Pre- and postnatal development studies in rats at sacubitril doses up to 750 mg/kg/day (4.5-fold the
MRHD on the basis of LBQ657 AUC) and valsartan at doses up to 600 mg/kg/day (0.86-fold the MRHD
on the basis of AUC) indicate that treatment with ENTRESTO during organogenesis, gestation and lactation may affect pup development and survival.
8.2 Lactation
Risk Summary
There is no information regarding the presence of sacubitril/valsartan in human milk, the effects on the
breastfed infant, or the effects on milk production. Sacubitril/valsartan is present in rat milk. Because of
the potential for serious adverse reactions in breastfed infants from exposure to sacubitril/valsartan, advise
a nursing woman that breastfeeding is not recommended during treatment with ENTRESTO.
Data
Following an oral dose (15 mg sacubitril/15 mg valsartan/kg) of [14C] ENTRESTO to lactating rats, transfer of LBQ657 into milk was observed. After a single oral administration of 3 mg/kg [14C] valsartan to
lactating rats, transfer of valsartan into milk was observed.
8.4 Pediatric Use
Safety and effectiveness in pediatric patients have not been established.
8.6 Hepatic Impairment
No dose adjustment is required when administering ENTRESTO to patients with mild hepatic impairment
(Child-Pugh A classification). The recommended starting dose in patients with moderate hepatic impairment (Child-Pugh B classification) is 24/26 mg twice daily. The use of ENTRESTO in patients with severe
hepatic impairment (Child-Pugh C classification) is not recommended, as no studies have been conducted in these patients [see Dosage and Administration (2.4) in the full prescribing information, Clinical
Pharmacology (12.3) in the full prescribing information].
8.7 Renal Impairment
No dose adjustment is required in patients with mild (eGFR 60 to 90 mL/min/1.73 m2) to moderate
(eGFR 30 to 60 mL/min/1.73 m2) renal impairment. The recommended starting dose in patients with
severe renal impairment (eGFR <30 mL/min/1.73 m2) is 24/26 mg twice daily [see Dosage and Administration (2.3) in the full prescribing information, Warnings and Precautions (5.4) and Clinical Pharmacology (12.3) in the full prescribing information].
10 OVERDOSAGE
Limited data are available with regard to overdosage in human subjects with ENTRESTO. In healthy volunteers, a single dose of ENTRESTO 583 mg sacubitril/617 mg valsartan, and multiple doses of 437 mg
sacubitril/463 mg valsartan (14 days) have been studied and were well tolerated.

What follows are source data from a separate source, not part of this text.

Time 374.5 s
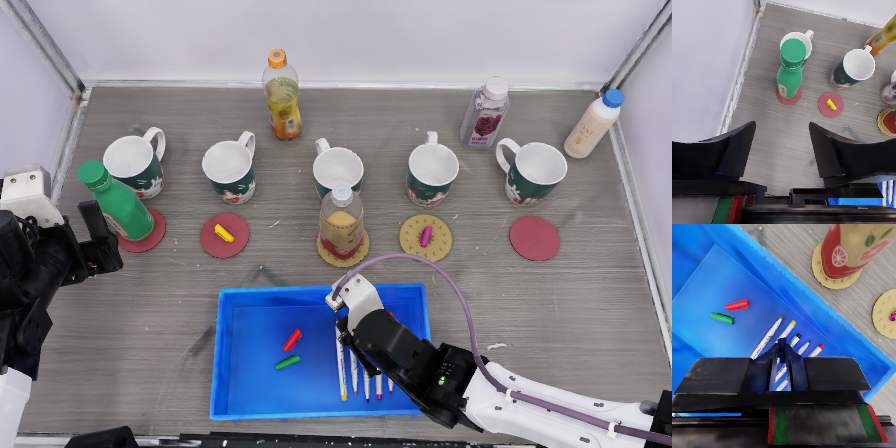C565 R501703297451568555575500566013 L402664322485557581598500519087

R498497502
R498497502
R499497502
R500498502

Hypotension is the most likely result of overdosage due to the blood pressure lowering effects of
ENTRESTO. Symptomatic treatment should be provided.

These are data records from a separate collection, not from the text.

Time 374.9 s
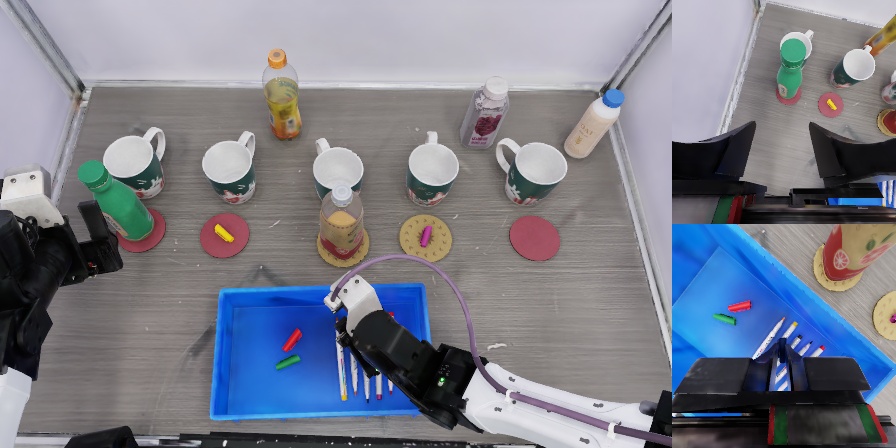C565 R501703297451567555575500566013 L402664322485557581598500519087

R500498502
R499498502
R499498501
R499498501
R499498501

ENTRESTO is unlikely to be removed by hemodialysis because of high protein binding.
Distributed by: Novartis Pharmaceuticals Corporation
East Hanover, New Jersey 07936
© Novartis
T2015-100
ENTRESTO is a trademark of Novartis AG
Issued: July/2015
8.5 Geriatric Use
No relevant pharmacokinetic differences have been observed in elderly (≥65 years) or very elderly
(≥75 years) patients compared to the overall population [see Clinical Pharmacology (12.3) in the full
prescribing information].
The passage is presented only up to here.